Another option is an adaptive web design approach, which automatically changes the HTML of a website on mobile, but the user-agent detection can result in errors. When it comes to mobile, simpler is better.

5. You need to optimize your content for mobile, too

While chasing Google’s standards for a mobile-friendly site, don’t forget about your brand’s standards. Econsultancy recommends the following tips to reach your content goals as you become more mobile-friendly:

  • Short, entertaining headlines with easily readable text are key. Also ensure links are far enough apart so fingers don’t bump the wrong one.
  • Make sure your content’s structure and layout doesn’t require readers to scroll down, down, down to get to the majority of your content. Front load your important content at the top.
  • Place your call to action within your content. Mobile readers shouldn’t have to thumb all the way to the end of the page.

6. You did this to yourself

Yes: If your website isn’t yet legitimately mobile-friendly, Mobilegeddon could make your search ranking plummet. Did you think this day wasn’t going to come? Mobilegeddon isn’t the canary in the coal mine of consumer mobile behavior; it’s the massive rush of gas killing off the miners who ignored the canaries in the first place. CNN Money explains that Mobilegeddon is an “obvious tweak” to Google’s search algorithm. Its mobile-friendly test has been around since February, but for whatever reason, the public panic only started this week.

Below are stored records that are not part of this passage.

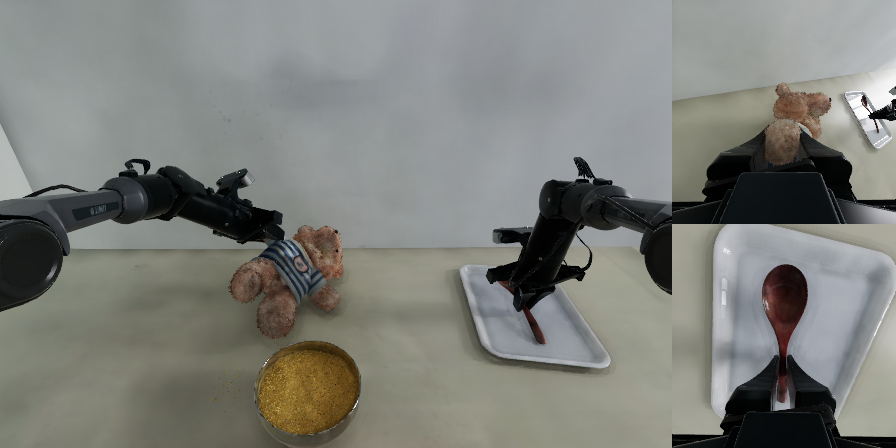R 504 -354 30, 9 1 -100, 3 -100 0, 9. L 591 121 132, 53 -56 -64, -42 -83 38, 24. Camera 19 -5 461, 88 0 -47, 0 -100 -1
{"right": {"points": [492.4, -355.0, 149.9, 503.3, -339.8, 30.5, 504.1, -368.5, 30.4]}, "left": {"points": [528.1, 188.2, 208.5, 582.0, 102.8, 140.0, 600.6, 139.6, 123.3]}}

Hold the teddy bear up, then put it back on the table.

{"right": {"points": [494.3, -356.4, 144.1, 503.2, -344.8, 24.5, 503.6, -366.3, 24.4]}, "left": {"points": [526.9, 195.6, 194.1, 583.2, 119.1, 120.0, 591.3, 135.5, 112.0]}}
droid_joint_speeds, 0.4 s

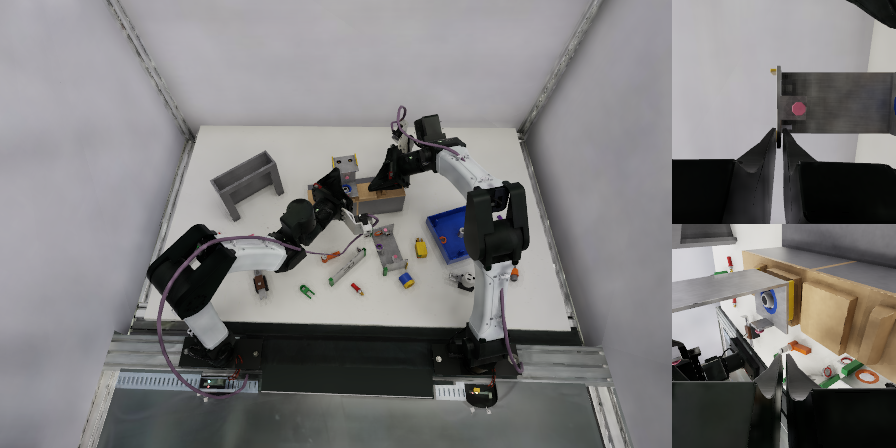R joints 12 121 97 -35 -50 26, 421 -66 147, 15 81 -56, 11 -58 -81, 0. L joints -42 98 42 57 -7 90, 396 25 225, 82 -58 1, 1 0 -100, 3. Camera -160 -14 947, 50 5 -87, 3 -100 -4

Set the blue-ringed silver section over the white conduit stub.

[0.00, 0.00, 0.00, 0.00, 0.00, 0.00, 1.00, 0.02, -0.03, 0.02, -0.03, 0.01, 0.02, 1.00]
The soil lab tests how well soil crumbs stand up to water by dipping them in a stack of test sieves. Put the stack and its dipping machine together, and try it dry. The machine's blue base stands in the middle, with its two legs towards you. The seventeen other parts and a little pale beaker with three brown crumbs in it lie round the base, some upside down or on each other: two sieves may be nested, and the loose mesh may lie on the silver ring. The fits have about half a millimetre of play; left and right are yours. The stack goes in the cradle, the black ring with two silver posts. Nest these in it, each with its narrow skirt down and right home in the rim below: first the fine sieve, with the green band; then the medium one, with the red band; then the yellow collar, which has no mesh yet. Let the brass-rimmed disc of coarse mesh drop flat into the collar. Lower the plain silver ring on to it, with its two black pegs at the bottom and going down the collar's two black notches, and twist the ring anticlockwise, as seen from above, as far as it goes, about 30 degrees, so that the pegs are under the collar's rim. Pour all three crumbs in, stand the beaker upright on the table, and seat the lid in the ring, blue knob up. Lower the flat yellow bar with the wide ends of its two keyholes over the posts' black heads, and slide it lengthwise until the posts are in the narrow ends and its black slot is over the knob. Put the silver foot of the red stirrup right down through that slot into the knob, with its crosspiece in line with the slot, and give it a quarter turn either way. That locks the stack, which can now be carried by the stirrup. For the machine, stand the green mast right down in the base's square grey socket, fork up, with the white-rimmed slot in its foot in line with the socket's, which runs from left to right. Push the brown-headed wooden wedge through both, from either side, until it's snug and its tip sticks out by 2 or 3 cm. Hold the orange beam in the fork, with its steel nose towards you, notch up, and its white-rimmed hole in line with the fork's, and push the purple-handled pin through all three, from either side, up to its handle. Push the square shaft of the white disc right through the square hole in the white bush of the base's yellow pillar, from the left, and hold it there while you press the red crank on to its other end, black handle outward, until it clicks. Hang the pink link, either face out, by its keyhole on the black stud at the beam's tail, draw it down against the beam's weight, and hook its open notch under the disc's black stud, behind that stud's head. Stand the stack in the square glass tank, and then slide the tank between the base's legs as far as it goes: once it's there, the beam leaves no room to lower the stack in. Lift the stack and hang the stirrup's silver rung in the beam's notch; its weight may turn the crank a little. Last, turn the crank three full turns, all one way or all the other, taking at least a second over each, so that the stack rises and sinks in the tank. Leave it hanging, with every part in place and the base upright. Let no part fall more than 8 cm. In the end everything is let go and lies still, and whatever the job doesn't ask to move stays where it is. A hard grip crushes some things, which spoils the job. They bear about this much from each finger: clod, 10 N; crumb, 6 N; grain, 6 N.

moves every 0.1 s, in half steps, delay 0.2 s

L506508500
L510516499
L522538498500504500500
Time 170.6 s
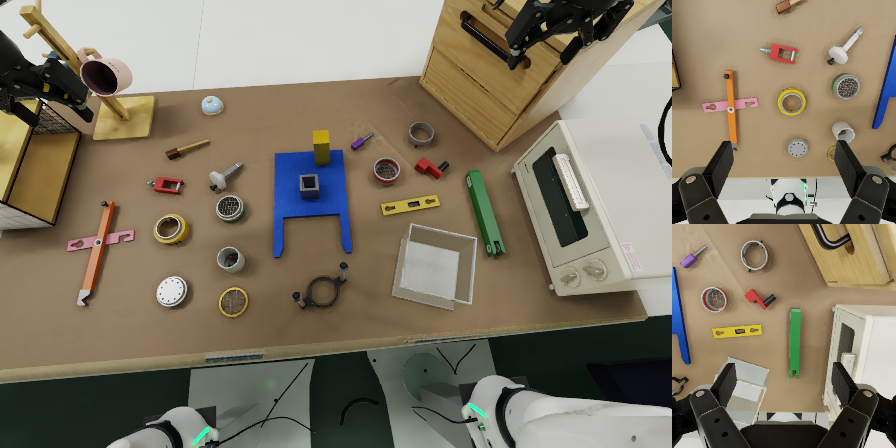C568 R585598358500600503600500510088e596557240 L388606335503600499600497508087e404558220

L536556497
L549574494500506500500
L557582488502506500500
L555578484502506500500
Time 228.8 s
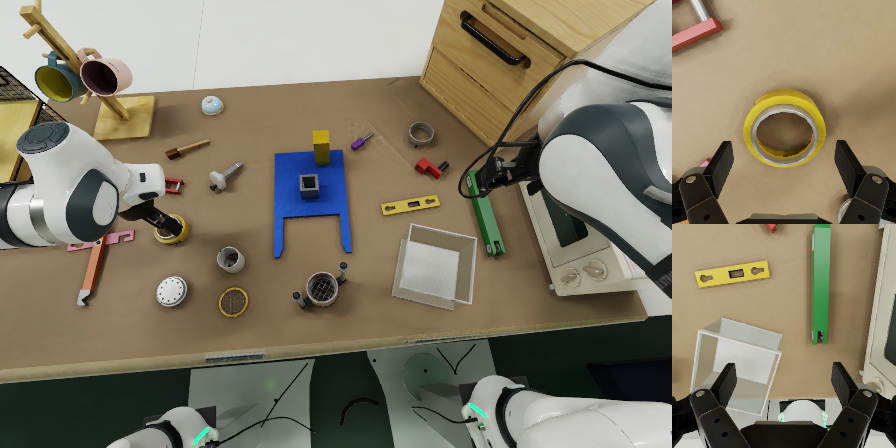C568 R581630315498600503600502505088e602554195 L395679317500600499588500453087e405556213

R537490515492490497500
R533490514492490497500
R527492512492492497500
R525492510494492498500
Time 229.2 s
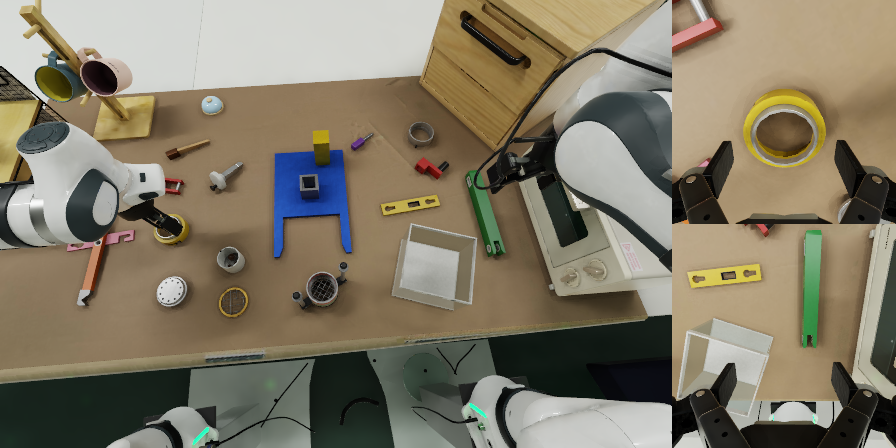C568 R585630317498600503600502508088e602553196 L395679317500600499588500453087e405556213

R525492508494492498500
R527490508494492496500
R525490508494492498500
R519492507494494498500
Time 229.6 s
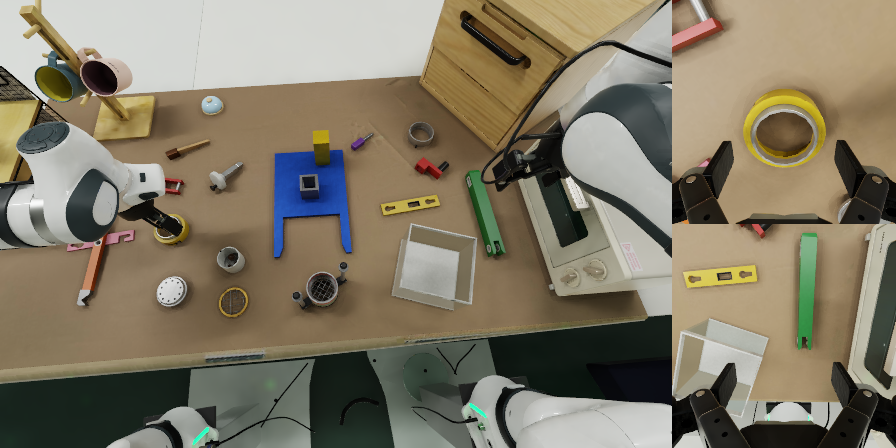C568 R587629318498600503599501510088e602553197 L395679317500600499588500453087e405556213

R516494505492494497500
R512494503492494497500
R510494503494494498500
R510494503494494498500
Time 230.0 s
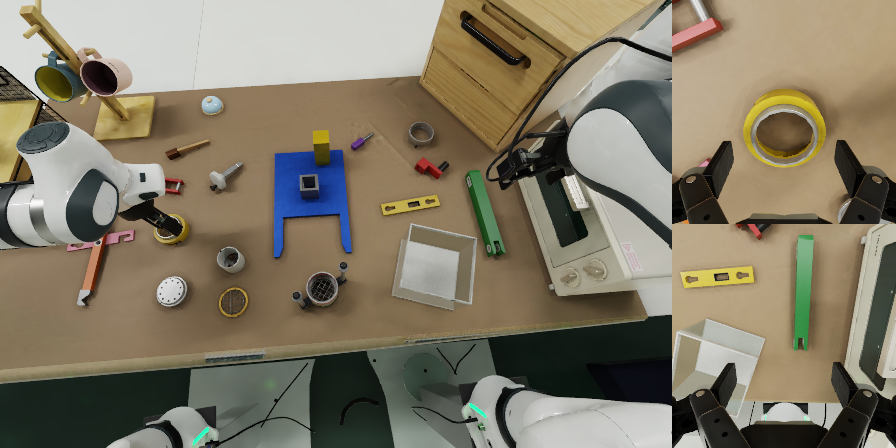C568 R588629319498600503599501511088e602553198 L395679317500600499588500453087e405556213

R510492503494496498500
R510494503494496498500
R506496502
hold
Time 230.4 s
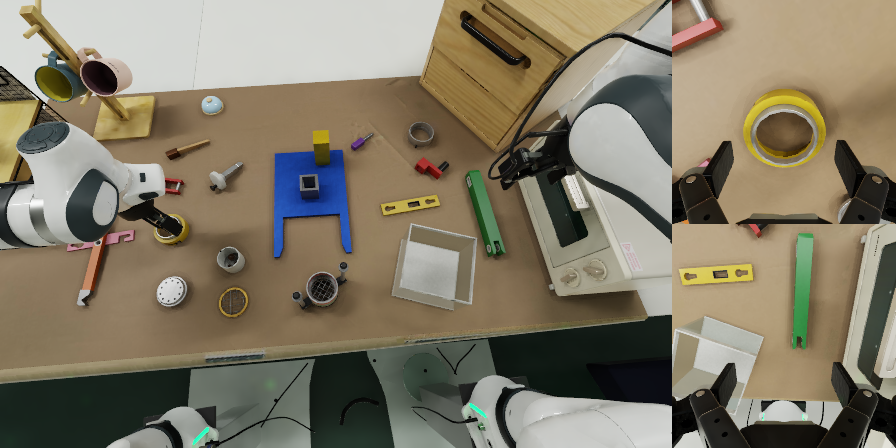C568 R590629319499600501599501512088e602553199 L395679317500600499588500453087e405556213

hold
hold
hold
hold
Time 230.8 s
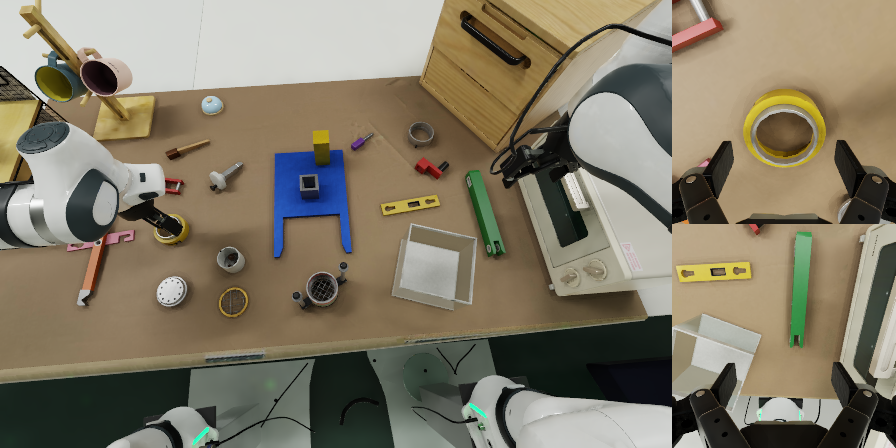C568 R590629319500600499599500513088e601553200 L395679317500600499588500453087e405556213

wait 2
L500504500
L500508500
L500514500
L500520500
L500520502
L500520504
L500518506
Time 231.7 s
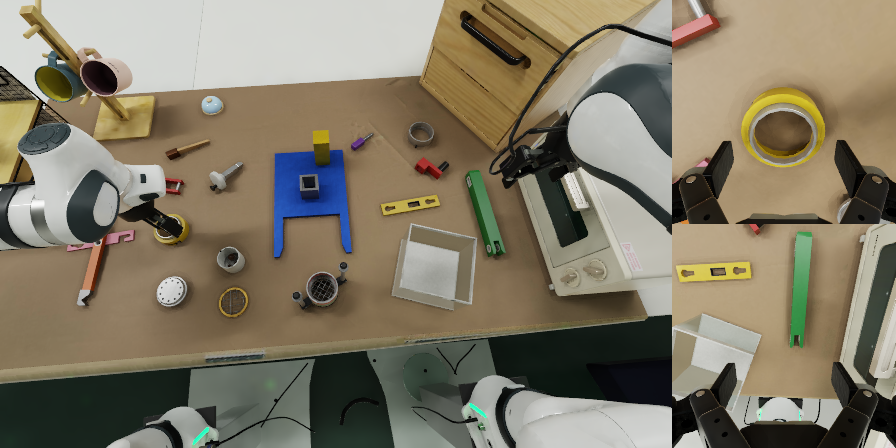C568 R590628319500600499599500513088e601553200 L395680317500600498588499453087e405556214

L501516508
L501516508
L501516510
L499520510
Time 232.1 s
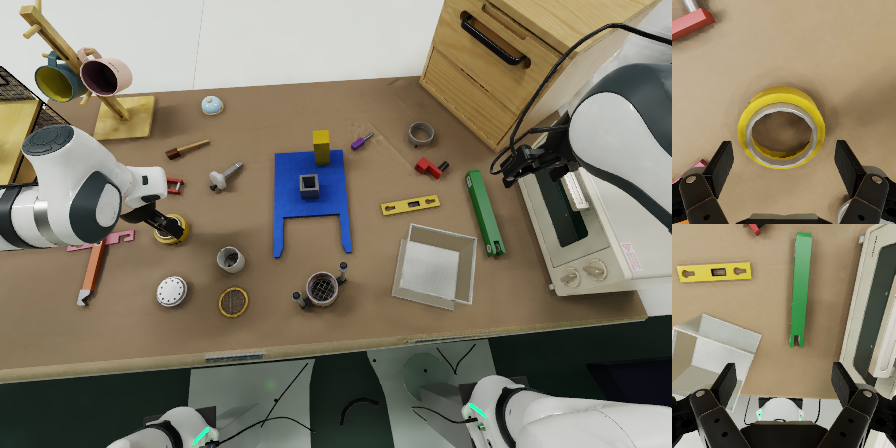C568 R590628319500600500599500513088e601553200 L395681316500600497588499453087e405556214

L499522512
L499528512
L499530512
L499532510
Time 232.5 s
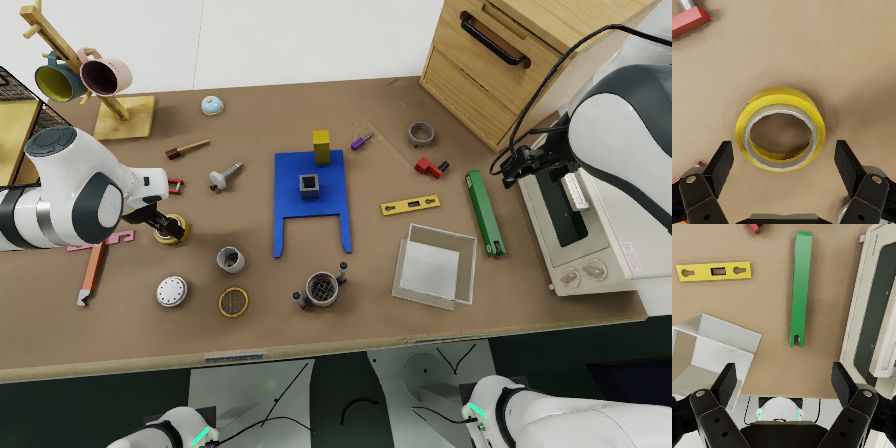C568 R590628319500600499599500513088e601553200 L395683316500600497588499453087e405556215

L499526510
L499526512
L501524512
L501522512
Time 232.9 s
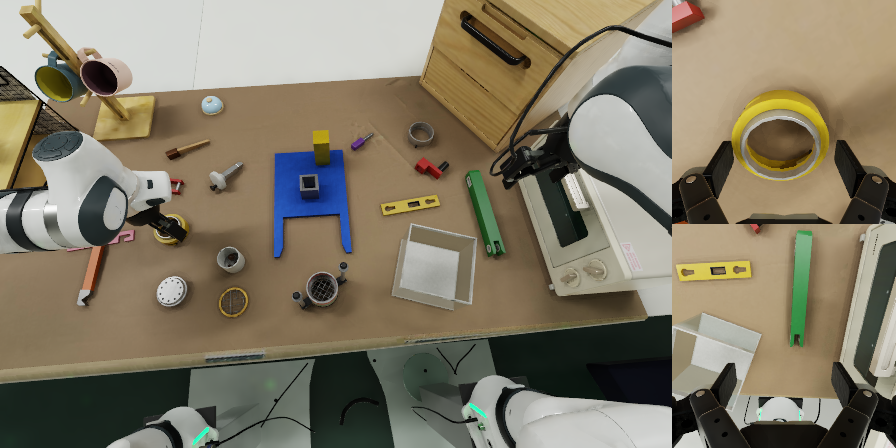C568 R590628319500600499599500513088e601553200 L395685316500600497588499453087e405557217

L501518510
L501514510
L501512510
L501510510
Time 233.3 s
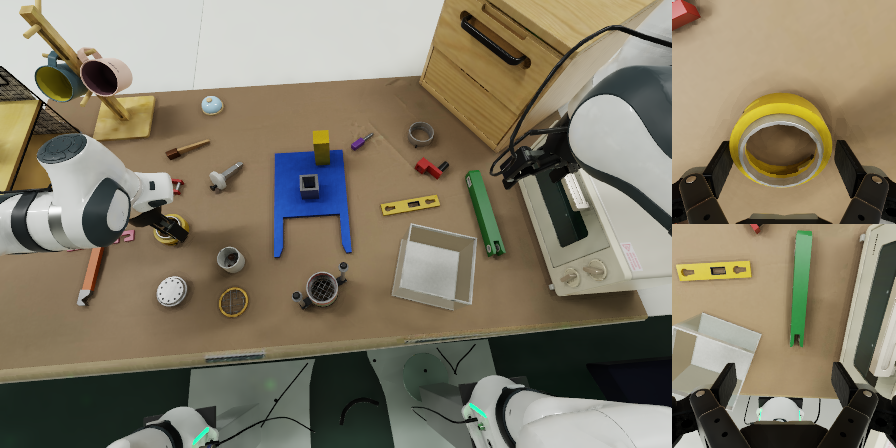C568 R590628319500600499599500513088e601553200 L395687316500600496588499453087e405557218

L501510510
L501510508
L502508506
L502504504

The bottom line is that consumers already were turning to their mobile devices for online content. If the mob-branded “Mobilegeddon” is what it takes to get enterprise attention, companies really have no one else to blame but themselves. But who needs to assign blame anyway? For giving them the extra push to go where the market is headed anyway—toward mobile—this SEO change could have content marketers thanking Google in the end.